Selon Dumas et Vergès, Sarko est responsable de crimes contre l’humanité....

Associated Press / Reporters

Les deux célèbrent avocats, Roland Dumas et Jacques Vergès, comptent déposer plainte contre le président Sarkozy pour « crimes contre l’humanité » en Libye.

Au cours d’une conférence de presse à Tripoli, un représentant du ministère libyen de la Justice a indiqué que les deux avocats français s’étaient portés « volontaires » pour soutenir une plainte des familles des « victimes des bombardements de l’Otan » contre le président Sarkozy, dont le pays a pris la tête des opérations de la coalition internationale en Libye.

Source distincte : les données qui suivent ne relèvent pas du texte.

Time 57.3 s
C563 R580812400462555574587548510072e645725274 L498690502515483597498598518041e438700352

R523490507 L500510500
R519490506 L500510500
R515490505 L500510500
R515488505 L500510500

« Les deux avocats vont porter plainte au nom des familles libyennes devant les tribunaux français », a déclaré Ibrahim Boukhzam, en présence d’une trentaine de représentants de familles qui ont signé des procurations aux deux avocats.

Me Dumas, ancien ministre socialiste, a indiqué avoir été « stupéfait de constater que cette mission (de l’Otan) qui vise à protéger les civils est en train de les tuer ». Il a dénoncé « une agression brutale contre un pays souverain », et a affirmé qu’il était prêt à défendre le colonel Mouammar Kadhafi au cas où il serait jugé par la Cour pénale internationale (CPI).

Qualifiant les pays de l’Alliance atlantique d’« assassins », Me Vergès a fustigé de son côté un « État français conduit par des voyous et des assassins ».« Nous allons briser le mur du silence », a-t-il dit.

L’Otan accusée d’avoir tué 11 civils

Sur le terrain, le régime libyen a accusé lundi l’Otan d’avoir tué 11 civils lors de bombardements menés à 150 km de Tripoli, où se trouve le président sud-africain Jacob Zuma afin de discuter avec Mouammar Kadhafi d’« une stratégie de sortie » au succès peu probable.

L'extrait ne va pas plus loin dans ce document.